In order to do this, AppTrigger has created what it calls a new network element: the Application Session Controller (ASC). The ASC is a software-based solution that sits between the network and applications and provides a layer of abstraction, enabling one application to deliver a similar user experience to multiple types of access networks.
Existing applications have been developed for single networks — wireline, wireless or data — and have incorporated the protocols, interfaces and signaling of those individual networks. In some cases, there are even multiple variants of those protocols that are geographically based or company-specific, said Patrick Fitzgerald, vice president of marketing for AppTrigger.
“The challenge to doing cross-network converged applications is enormous,” he said.
To meet that challenge, the ASC provides all of the network interfaces — including session initiation protocol and the many SS7 variants as well as interfaces to Class 4/5 switches. On the application-facing side, it has a series of open application programming interfaces (APIs), including Parlay, XML and others.

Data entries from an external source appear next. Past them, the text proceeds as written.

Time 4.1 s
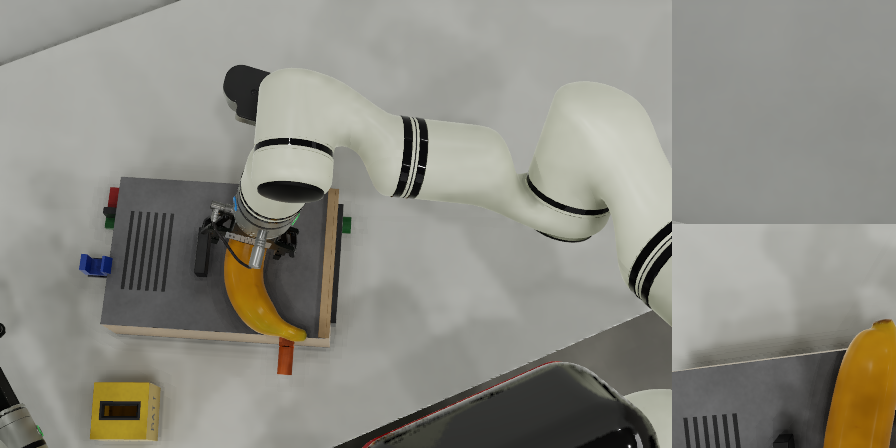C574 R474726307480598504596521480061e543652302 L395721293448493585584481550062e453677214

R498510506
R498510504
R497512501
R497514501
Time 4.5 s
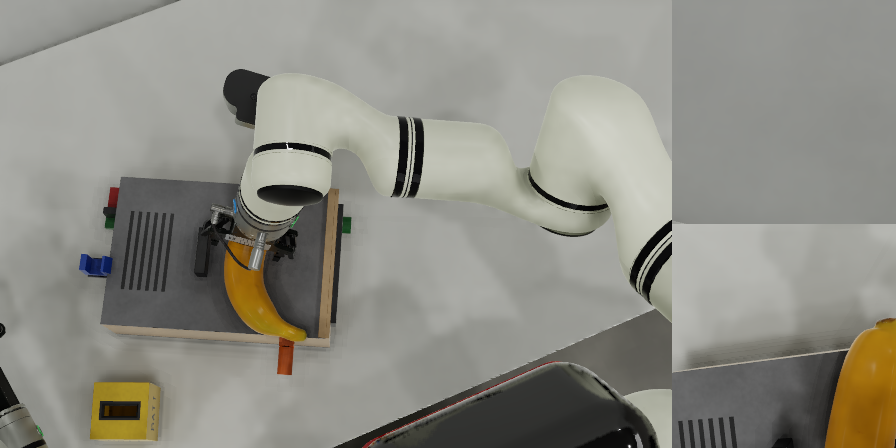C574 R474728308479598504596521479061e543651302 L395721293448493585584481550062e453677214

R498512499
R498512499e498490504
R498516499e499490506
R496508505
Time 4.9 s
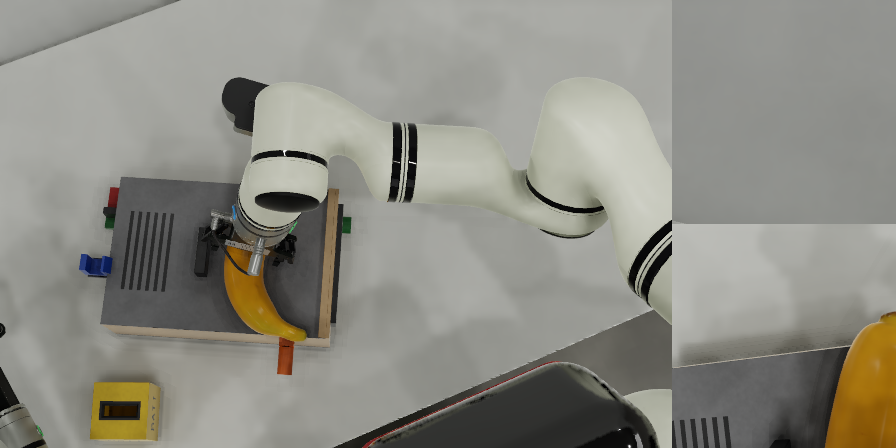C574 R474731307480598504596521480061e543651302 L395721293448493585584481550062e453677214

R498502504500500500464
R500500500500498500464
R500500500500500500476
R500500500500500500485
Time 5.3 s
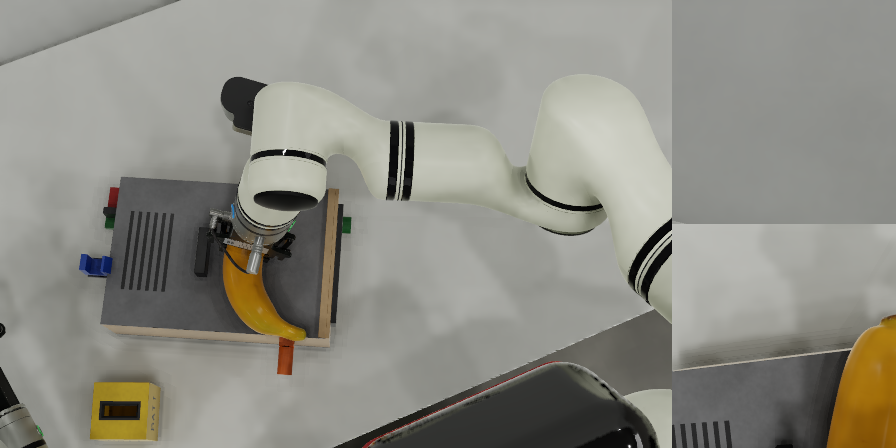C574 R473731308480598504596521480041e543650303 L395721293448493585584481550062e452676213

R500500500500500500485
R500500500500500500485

“We want to be agnostic about the API,” Fitzgerald said. “Different ones are used by different communities of developers for different reasons. We don't necessarily have a position on which API is better.”
The ASC will provide media and signaling system functions to convert to and from bearer traffic formats and provide basic functions such as detecting and generating DTMF tones, playing and recording announcements and conferencing. It also has a call control subsystem that includes a call model in which applications can intervene to enable service delivery. The two function together to provide an abstracted view of the network that enables applications to function, regardless of the underlying network.
The ASC embeds network protocols into each application solution so that the application is optimized for the appropriate networks. “It provides traffic signaling and feature transparency between networks,” Fitzgerald said. “It provides call control independent of the underlying network. Today, call control has to be written into the application or obtained from the network.”
And when IMS does develop, he said, AppTrigger's ASC will migrate into that network as well.